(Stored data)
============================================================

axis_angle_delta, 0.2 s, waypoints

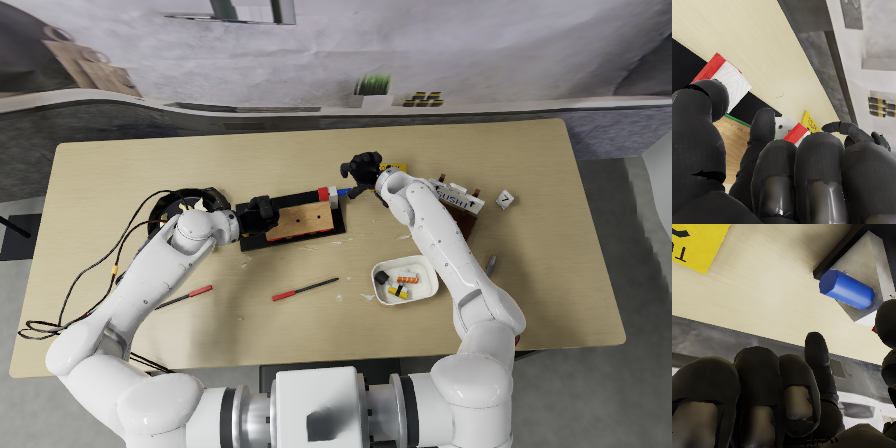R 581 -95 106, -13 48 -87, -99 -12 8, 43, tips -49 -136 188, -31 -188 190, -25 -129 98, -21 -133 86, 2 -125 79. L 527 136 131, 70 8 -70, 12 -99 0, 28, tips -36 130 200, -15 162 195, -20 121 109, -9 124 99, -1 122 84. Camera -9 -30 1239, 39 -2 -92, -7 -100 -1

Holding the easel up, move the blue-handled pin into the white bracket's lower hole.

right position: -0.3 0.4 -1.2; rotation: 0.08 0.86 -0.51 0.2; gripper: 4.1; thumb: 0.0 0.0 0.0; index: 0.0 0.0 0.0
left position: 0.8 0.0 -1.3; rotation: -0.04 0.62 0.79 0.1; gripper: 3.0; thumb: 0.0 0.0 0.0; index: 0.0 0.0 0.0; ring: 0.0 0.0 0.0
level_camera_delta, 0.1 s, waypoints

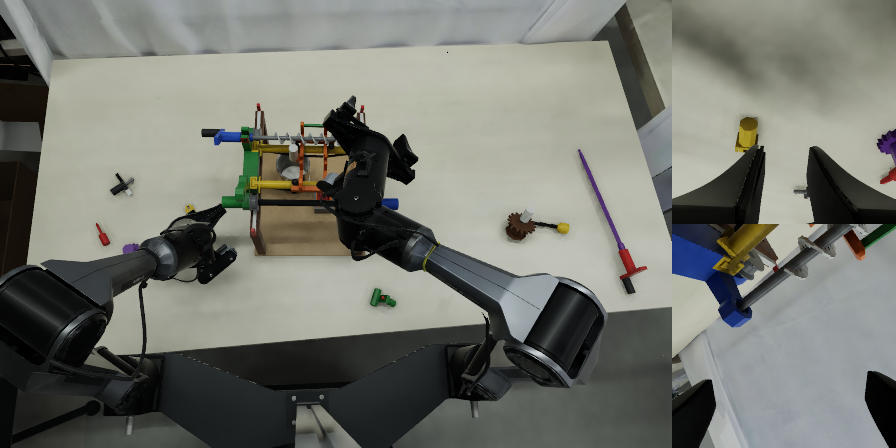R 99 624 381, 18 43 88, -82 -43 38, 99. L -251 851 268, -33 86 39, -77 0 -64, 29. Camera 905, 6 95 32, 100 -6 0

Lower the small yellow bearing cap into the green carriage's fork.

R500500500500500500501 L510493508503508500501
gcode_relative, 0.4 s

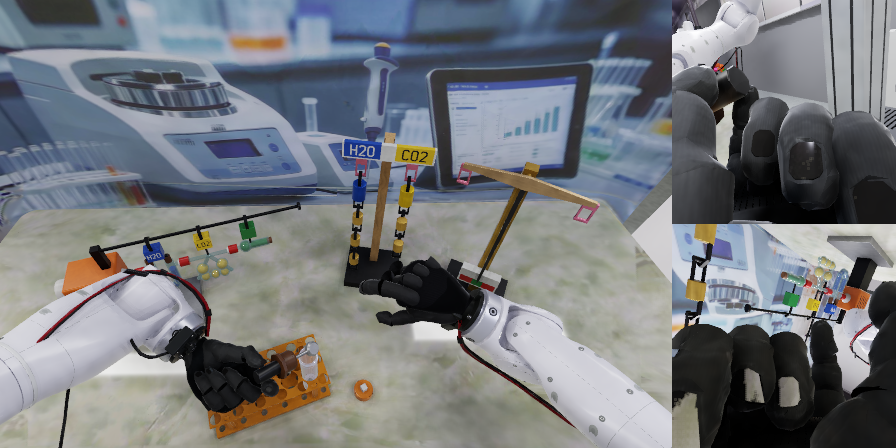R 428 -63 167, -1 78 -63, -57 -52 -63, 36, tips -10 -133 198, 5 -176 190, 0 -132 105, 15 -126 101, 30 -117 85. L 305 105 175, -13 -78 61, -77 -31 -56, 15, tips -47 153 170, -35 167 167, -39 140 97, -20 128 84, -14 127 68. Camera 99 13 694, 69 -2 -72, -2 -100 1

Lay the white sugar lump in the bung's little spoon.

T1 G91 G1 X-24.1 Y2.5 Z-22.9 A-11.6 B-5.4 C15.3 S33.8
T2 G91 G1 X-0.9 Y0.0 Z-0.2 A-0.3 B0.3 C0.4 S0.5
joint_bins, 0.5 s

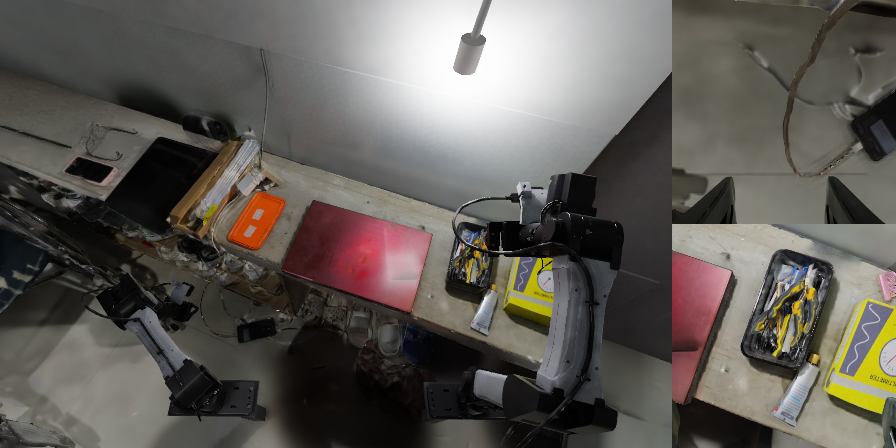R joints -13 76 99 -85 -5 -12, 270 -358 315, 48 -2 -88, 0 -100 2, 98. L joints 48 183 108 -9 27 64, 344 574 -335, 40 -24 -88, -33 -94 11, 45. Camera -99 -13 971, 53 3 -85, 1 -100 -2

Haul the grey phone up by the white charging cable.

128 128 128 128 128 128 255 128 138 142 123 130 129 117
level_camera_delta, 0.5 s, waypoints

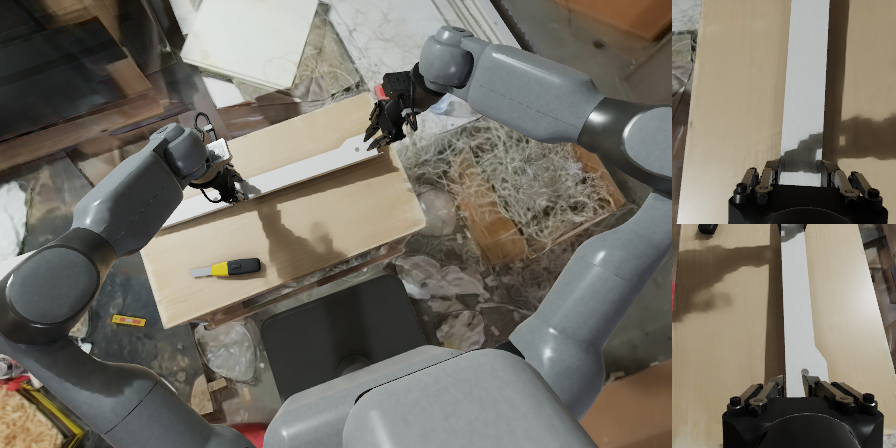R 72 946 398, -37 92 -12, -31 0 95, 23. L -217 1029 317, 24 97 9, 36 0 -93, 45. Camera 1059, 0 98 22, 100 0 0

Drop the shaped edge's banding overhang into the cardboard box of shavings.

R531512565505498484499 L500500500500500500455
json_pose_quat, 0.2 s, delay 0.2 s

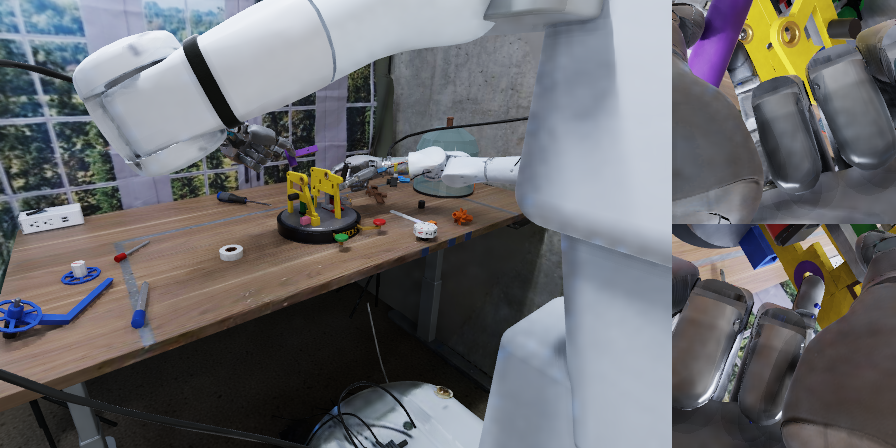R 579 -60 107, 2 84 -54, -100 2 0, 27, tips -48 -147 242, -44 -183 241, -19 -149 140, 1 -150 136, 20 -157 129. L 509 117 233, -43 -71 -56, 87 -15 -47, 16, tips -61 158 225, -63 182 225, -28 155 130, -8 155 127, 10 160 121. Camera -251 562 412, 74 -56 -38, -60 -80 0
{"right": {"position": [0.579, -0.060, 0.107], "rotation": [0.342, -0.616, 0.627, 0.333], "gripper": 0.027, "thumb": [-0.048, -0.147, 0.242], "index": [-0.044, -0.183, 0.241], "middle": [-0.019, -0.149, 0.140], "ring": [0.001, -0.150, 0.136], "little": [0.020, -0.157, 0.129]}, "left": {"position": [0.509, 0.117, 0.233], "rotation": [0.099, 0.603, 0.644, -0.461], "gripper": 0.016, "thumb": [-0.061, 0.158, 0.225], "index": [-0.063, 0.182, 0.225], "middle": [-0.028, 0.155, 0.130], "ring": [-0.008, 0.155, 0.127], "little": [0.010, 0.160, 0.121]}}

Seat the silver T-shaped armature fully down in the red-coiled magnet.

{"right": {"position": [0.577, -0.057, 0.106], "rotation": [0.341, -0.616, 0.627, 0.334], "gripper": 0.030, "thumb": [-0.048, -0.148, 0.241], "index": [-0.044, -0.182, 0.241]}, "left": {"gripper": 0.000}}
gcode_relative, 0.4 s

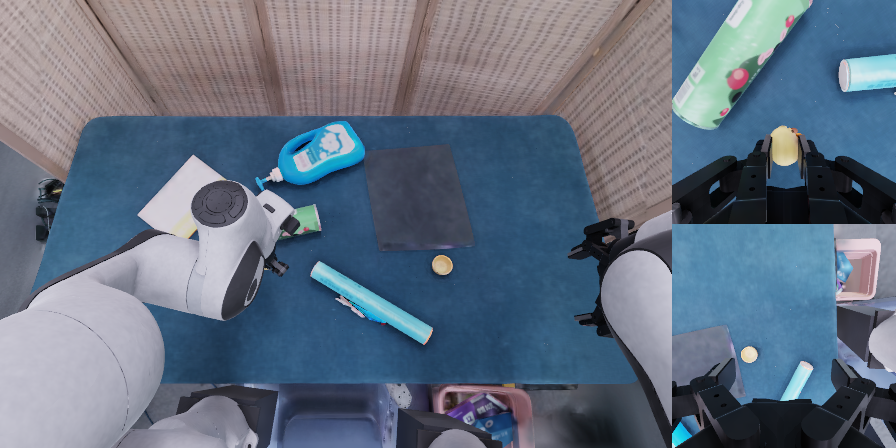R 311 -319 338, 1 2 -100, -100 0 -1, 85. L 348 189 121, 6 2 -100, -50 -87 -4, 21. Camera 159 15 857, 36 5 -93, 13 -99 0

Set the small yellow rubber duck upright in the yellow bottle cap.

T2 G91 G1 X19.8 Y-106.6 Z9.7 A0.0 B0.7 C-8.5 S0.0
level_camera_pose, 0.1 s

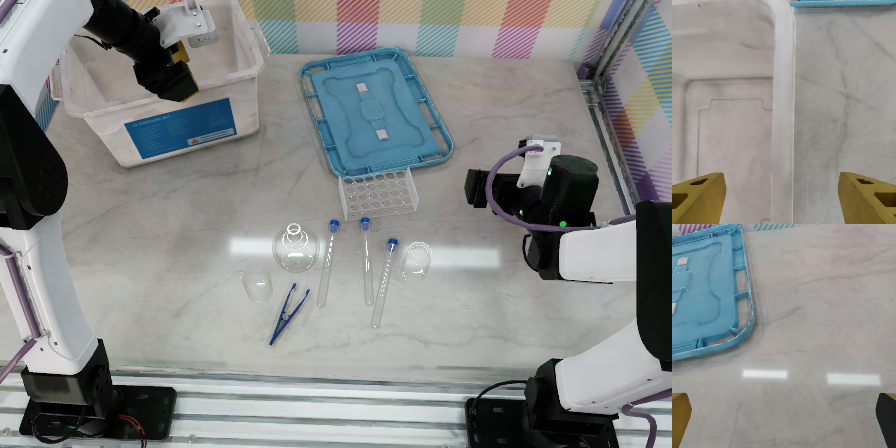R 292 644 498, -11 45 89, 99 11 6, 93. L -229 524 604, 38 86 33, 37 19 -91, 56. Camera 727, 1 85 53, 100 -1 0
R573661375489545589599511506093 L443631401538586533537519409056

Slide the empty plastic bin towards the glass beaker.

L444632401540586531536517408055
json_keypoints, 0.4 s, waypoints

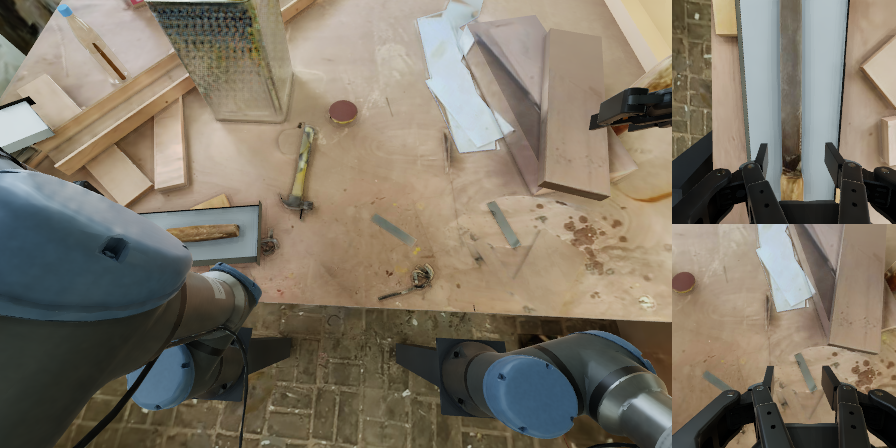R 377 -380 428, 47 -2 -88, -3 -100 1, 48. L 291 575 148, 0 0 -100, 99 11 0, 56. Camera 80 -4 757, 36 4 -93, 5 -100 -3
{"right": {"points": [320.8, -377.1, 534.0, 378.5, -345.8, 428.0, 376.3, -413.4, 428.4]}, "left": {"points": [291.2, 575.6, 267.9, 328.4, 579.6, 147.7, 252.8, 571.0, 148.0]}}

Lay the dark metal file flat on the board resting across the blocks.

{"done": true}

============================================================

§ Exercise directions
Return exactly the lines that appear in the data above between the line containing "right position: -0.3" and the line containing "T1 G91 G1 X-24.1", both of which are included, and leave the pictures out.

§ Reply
right position: -0.3 0.4 -1.2; rotation: 0.08 0.86 -0.51 0.2; gripper: 4.1; thumb: 0.0 0.0 0.0; index: 0.0 0.0 0.0
left position: 0.8 0.0 -1.3; rotation: -0.04 0.62 0.79 0.1; gripper: 3.0; thumb: 0.0 0.0 0.0; index: 0.0 0.0 0.0; ring: 0.0 0.0 0.0
level_camera_delta, 0.1 s, waypoints

R 99 624 381, 18 43 88, -82 -43 38, 99. L -251 851 268, -33 86 39, -77 0 -64, 29. Camera 905, 6 95 32, 100 -6 0

Lower the small yellow bearing cap into the green carriage's fork.

R500500500500500500501 L510493508503508500501
gcode_relative, 0.4 s

R 428 -63 167, -1 78 -63, -57 -52 -63, 36, tips -10 -133 198, 5 -176 190, 0 -132 105, 15 -126 101, 30 -117 85. L 305 105 175, -13 -78 61, -77 -31 -56, 15, tips -47 153 170, -35 167 167, -39 140 97, -20 128 84, -14 127 68. Camera 99 13 694, 69 -2 -72, -2 -100 1

Lay the white sugar lump in the bung's little spoon.

T1 G91 G1 X-24.1 Y2.5 Z-22.9 A-11.6 B-5.4 C15.3 S33.8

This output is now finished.